Part of the first steps of dealing with all this was finding the Fourth Forum, the GLBT ministry of Fourth Presbyterian Church here in Chicago. The group did a weekly study on John McNeill's classic text Taking A Chance on God, which forced me to dig back into a bunch of my pastoral-care texts on sexuality.

Finally picking up Tex Sample and Amy DeLong's The Loyal Opposition: Struggling With the Church on Homosexuality (which sat on my shelf unread for five whole years...) helped a lot, too. But most beneficial of all was finding in the Fourth Forum members a group of gay and lesbian Christians who had come to believe themselves acceptable in God's sight - and taking lessons from them.

This has been a lot of writing - and frankly, it's not done, but I'm done - like dinner. There's probably more that could be said on every one of these topics. But the important thing for me to say is this: I am not where I once was. As I've quoted on so many other topics, the words of the old black spiritual come to mind:

We ain't where we wanna be;
We ain't where we're gonna be;
But thank you, Jesus - we ain't where we used'ta be.


  1. good for you Steve. I think I'll offer some thoughts of my own on coming out and the reasons behind it.

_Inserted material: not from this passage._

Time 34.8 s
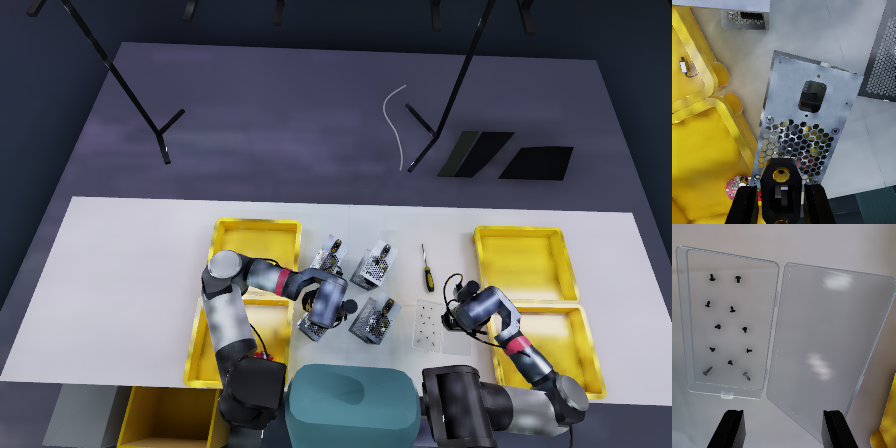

    In the meantime, know and cherish the fact that honesty is, in the long run, always better than even the most comfortable lie.

  2. Geekboi: In the meantime, know and cherish the fact that honesty is, in the long run, always better than even the most comfortable lie.

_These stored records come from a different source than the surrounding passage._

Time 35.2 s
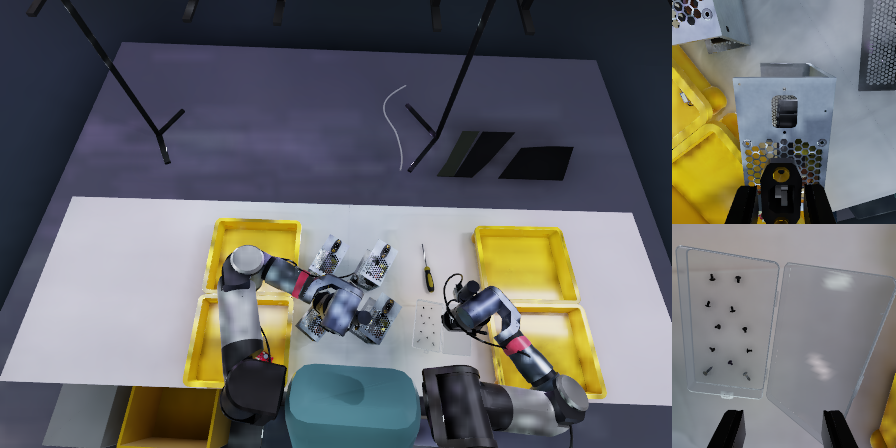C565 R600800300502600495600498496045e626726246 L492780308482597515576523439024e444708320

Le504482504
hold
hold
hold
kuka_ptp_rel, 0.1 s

    Dead on, Geekboi. In some circles, comfortable lies are called "an easier, softer way".

  3. Geek_boi is wise beyond his years. Honesty is... always better than even the most comfortable lie. Or, as is more often the case with those of us while we are closeted, "better than the most comfortable secret."

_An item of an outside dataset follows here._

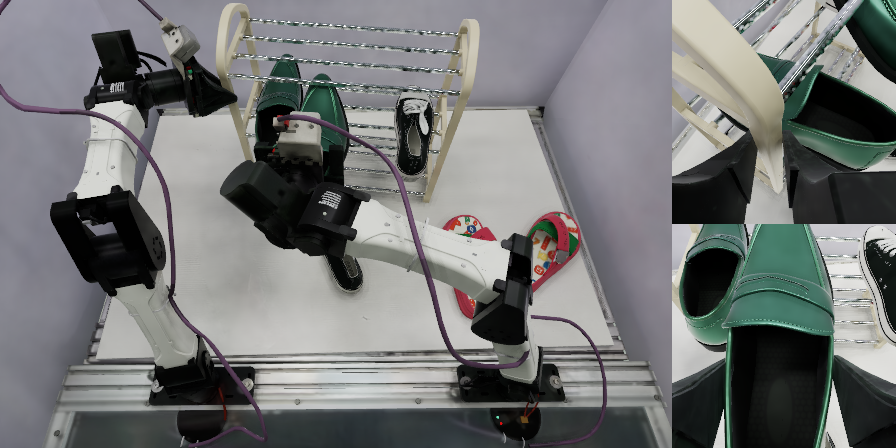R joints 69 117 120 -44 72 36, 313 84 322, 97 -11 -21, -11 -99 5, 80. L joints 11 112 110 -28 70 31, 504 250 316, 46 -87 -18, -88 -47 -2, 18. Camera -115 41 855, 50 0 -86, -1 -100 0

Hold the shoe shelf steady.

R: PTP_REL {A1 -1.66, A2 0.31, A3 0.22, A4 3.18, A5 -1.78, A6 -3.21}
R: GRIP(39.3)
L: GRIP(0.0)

    [I note that I began writing this comment before Tom's showed up on my computer...]

  4. Jennifer Vanasco has an interesting reflection on being out in the latest Free Press. You can find it at http://www.chicagofreepress.com/news/opinion/vanasco/index.html

    She says among other things, "Unlike [Sheryl] Swoopes, most of us aren’t going to (indeed, can’t—who would be interested?) call a press conference to announce our sexual orientation. And we might not want to force our gayness to the center of every conversation. But we can’t let circumstances or the weight of public ignorance shuffle us back into the closet.

    We’re already out. Let’s stay open."

  5. You might want to check out Mind the Bear(http://mindthebear.blogspot.com/) or link to him from the comments today on Geek Boi Uncensored. Not the same story (except that there is only one story -- creation by Love, falling away from Love, being found by Love, loving back), but with some things you can probably relate to.

    (This will give you an excuse to read GB's ... er, stimulating post, if you need to rationalize.)